- Supreme Court of the United States

Decided March 19, 1877
- Full case name: Cochrane v. Deener
- Citations: 94 U.S. 780 (more) 24 L. Ed. 139; 1876 U.S. LEXIS 1942; 4 Otto 780

Holding
- A process that transforms grain meal into purified flour is patentable.

Court membership
- Chief Justice Morrison Waite Associate Justices Nathan Clifford · Noah H. Swayne Samuel F. Miller · Stephen J. Field William Strong · Joseph P. Bradley Ward Hunt

Case opinions
- Majority: Bradley, joined by Waite, Swayne, Miller, Davis, Field, Hunt
- Dissent: Clifford, joined by Strong

= Cochrane v. Deener =

Cochrane v. Deener, 94 U.S. 780 (1876), was a United States Supreme Court case in which the Court held that a process transforming grain meal into purified flour was patentable. This decision provided significant guidance on the patentability of processes and helped to shape the understanding of what constitutes a patentable invention in the United States.

In this case, the plaintiff, Cochrane, alleged that Deener infringed on his patented process for manufacturing purified flour. Deener argued that the patent was invalid because the process was not a patentable subject matter. The case ultimately reached the Supreme Court, which was tasked with determining whether the process in question was eligible for patent protection.

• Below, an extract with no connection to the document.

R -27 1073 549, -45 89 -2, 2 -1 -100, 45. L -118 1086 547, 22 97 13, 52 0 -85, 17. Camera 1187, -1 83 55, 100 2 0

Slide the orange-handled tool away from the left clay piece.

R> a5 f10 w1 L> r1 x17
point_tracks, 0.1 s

Justice Bradley, writing for the majority, established the principle that a process could be patentable if it involved a transformation or reduction of an article to a different state or thing. The Court found that Cochrane's process, which involved the application of mechanical and chemical operations to remove impurities from grain meal and produce purified flour, met this requirement.

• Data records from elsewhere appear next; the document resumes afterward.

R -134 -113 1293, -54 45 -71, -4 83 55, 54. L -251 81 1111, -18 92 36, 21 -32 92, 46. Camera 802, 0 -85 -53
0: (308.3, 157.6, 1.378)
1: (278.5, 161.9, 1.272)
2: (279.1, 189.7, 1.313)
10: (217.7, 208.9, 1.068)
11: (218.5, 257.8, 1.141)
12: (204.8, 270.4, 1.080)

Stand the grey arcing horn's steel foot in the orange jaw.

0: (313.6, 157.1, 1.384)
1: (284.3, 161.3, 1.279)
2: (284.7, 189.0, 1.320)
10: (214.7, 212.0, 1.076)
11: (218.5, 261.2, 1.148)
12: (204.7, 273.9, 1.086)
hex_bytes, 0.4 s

The Court's decision in Cochrane v. Deener clarified the scope of patentable subject matter, specifically with regard to processes. By establishing that processes involving transformations of matter were eligible for patent protection, the Court significantly expanded the range of innovations that could be patented. This case remains an important precedent in the field of patent law and serves as a foundational example of the patentability of processes.